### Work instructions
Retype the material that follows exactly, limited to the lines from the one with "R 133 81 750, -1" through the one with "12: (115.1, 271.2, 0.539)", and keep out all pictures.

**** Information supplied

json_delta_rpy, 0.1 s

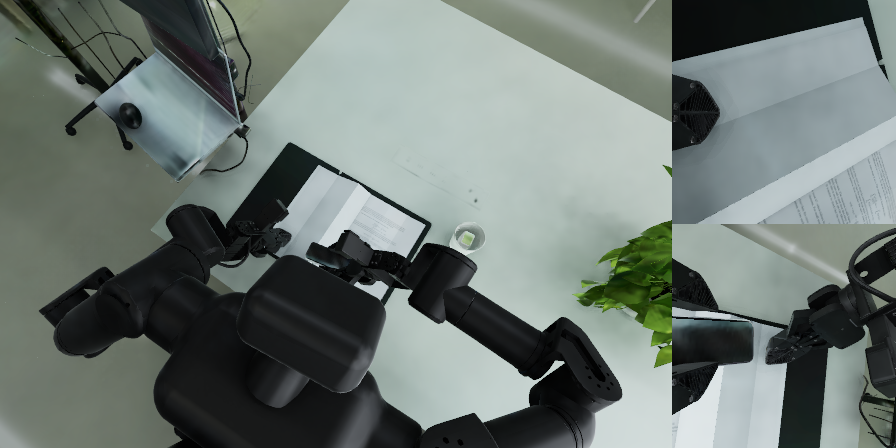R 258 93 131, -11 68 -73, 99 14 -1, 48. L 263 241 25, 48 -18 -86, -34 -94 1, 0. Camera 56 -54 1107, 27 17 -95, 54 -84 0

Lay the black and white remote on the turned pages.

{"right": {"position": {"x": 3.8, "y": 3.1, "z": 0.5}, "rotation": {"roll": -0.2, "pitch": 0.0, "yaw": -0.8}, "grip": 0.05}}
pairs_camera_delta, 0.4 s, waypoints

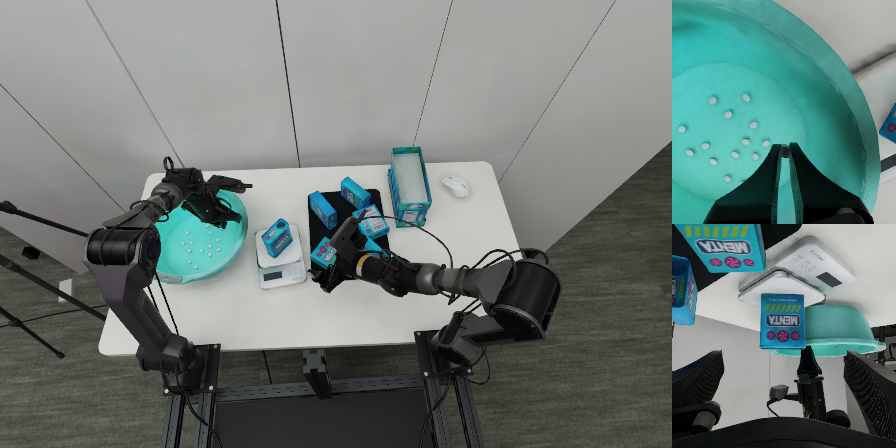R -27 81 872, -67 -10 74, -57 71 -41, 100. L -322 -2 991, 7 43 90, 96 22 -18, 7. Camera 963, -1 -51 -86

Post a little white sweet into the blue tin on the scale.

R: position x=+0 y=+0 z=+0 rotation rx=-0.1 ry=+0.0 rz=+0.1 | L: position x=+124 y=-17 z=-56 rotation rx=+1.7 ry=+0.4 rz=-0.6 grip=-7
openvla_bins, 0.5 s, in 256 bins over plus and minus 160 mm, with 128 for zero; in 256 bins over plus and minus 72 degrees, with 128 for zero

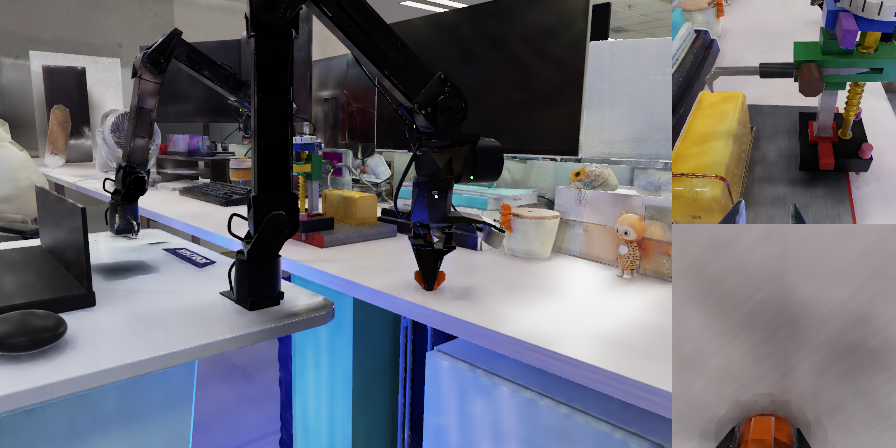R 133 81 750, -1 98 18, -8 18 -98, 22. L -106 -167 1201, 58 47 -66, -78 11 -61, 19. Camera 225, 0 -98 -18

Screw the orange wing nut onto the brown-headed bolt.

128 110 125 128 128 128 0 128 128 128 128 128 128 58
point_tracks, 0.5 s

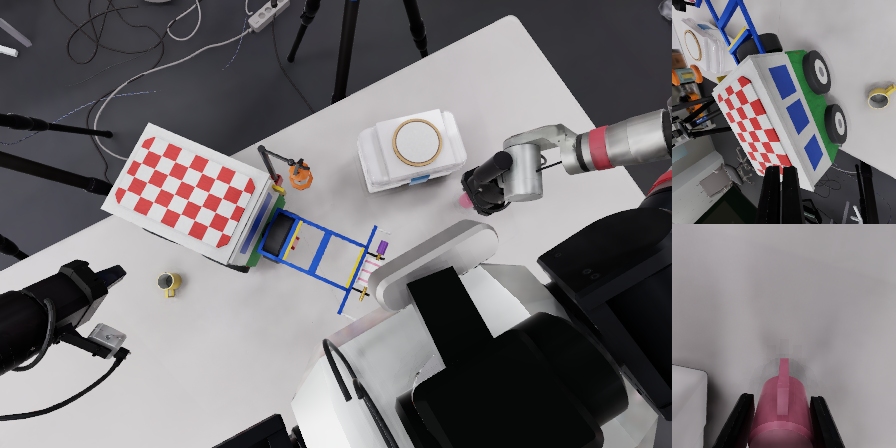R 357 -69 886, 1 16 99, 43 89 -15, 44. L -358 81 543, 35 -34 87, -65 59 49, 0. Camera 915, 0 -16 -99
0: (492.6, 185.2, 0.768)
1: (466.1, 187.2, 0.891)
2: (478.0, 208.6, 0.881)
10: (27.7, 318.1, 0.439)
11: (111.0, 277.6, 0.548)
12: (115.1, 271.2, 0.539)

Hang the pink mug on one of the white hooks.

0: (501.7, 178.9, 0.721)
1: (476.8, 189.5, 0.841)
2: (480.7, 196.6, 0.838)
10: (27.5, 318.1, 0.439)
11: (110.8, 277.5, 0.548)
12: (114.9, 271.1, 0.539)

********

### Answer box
R 133 81 750, -1 98 18, -8 18 -98, 22. L -106 -167 1201, 58 47 -66, -78 11 -61, 19. Camera 225, 0 -98 -18

Screw the orange wing nut onto the brown-headed bolt.

128 110 125 128 128 128 0 128 128 128 128 128 128 58
point_tracks, 0.5 s

R 357 -69 886, 1 16 99, 43 89 -15, 44. L -358 81 543, 35 -34 87, -65 59 49, 0. Camera 915, 0 -16 -99
0: (492.6, 185.2, 0.768)
1: (466.1, 187.2, 0.891)
2: (478.0, 208.6, 0.881)
10: (27.7, 318.1, 0.439)
11: (111.0, 277.6, 0.548)
12: (115.1, 271.2, 0.539)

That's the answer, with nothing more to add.